Thursday, August 18, 2011

Another question on Sota's Exodus exegesis

I'm contemplating a longer post about Talmudic exegesis in general, and the examples found on BT Sota 11-13 in particular, but for now some related questions.

We find the following passage on BT Sota 11:

"Come, let us deal wisely with him" [Exodus 1:10] — it should have been with them! [i.e. with all of Israel] — R. Hama b. Hanina said: [Pharaoh meant,] Come and let us outwit the Savior of Israel.

[The advisers respond to the request for a plan that might outwit God as follows] With what shall we afflict them?
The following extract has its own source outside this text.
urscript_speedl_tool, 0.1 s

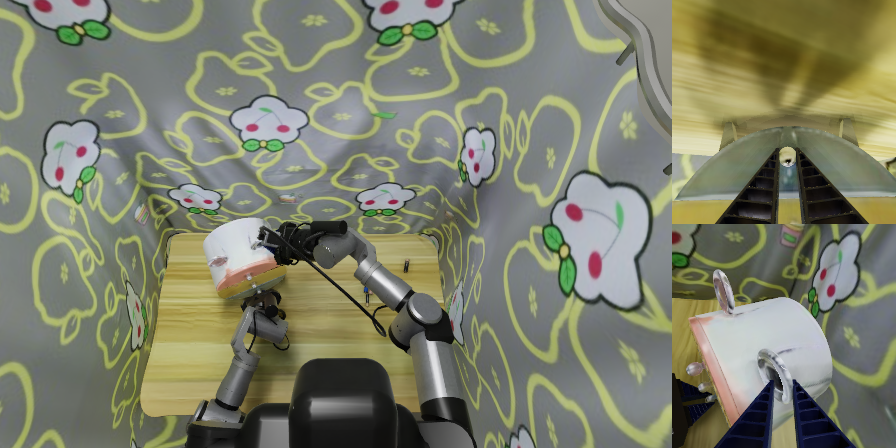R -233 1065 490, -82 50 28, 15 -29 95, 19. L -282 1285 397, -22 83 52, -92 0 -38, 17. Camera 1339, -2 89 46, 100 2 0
If we afflict them with fire, [that won't work because] it is written: See, the LORD is coming with fire, and his chariots are like a whirlwind; he will bring down his anger with fury, and his rebuke with flames of fire. [Isa 66:15]

[If we afflict them] with the sword, [that will also fail] as it is written: For with fire and with his sword the LORD will execute judgment upon all men, and many will be those slain by the LORD. [Isa. 66:16]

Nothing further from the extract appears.